Views on Medicare Part D

Most physicians agree that the Medicare Part D drug benefit is saving money for patients, but they see the law as too complicated, according to a poll commissioned by the Kaiser Family Foundation. Seventy-one percent of physicians surveyed somewhat or strongly agreed that the programs help people on Medicare save money, while 92% somewhat or strongly agreed that it is too complicated. And 64% of physicians agreed that it benefits private health plans and pharmaceutical companies too much, according to the results of the Kaiser survey. Physicians also reported that the program increased their day-to-day hassles. About 64% of physicians reported that the Medicare drug program put a lot or some burden on themselves or their staff, compared with 33% who reported not much or no burden associated with the Part D benefit. The survey, conducted between April and July, is based on a nationally representative sample of 834 office-based physicians involved in direct adult patient care.

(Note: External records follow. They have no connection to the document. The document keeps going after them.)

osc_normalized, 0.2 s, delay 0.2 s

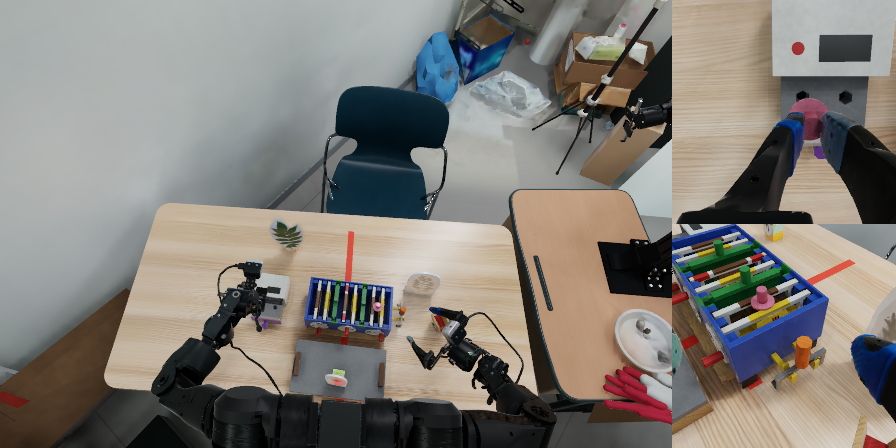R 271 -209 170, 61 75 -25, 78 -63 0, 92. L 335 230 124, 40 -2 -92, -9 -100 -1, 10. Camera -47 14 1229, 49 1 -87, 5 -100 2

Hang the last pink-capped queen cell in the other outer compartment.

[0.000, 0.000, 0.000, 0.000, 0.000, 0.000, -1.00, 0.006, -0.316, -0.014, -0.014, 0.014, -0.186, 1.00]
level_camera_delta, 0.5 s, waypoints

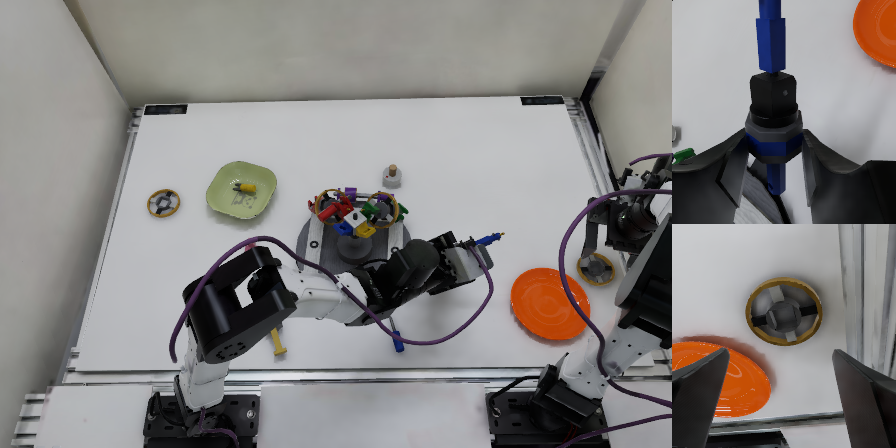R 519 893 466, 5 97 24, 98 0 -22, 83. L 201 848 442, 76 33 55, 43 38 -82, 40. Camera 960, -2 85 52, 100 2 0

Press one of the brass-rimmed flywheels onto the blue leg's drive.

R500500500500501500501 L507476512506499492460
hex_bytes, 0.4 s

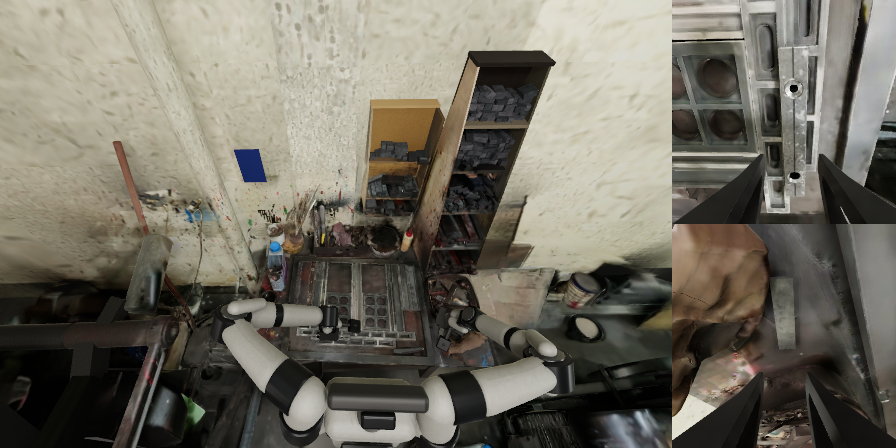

Raising Paget's Disease Awareness

Officials at the National Institutes of Health are aiming to get seniors better informed about Paget's disease of bone by adding information on the condition to the agency's senior health Web site. The site—

www.NIHSeniorHealth.gov

Fewer Docs Accept Medicaid

The proportion of physicians who accept Medicaid patients has decreased in the last 10 years, according to a study by the Washington-based Center for Studying Health System Change. During 1996–1997, 13% of physicians reported no Medicaid revenue. By 2004, 15% said they did not accept Medicaid. Similarly, the percentage of physicians accepting no new Medicaid patients had stayed steady, at 19% in 1996, compared with 21% in 2004. That is a substantial difference from the numbers of physicians who in 2004 said they accept all new private-pay patients (71%) or all new Medicare patients (73%). The data come from the center's Community Tracking Study Physician Survey. The top reasons for not accepting new Medicaid patients: inadequate reimbursement, billing and paperwork hassles, and delayed reimbursement.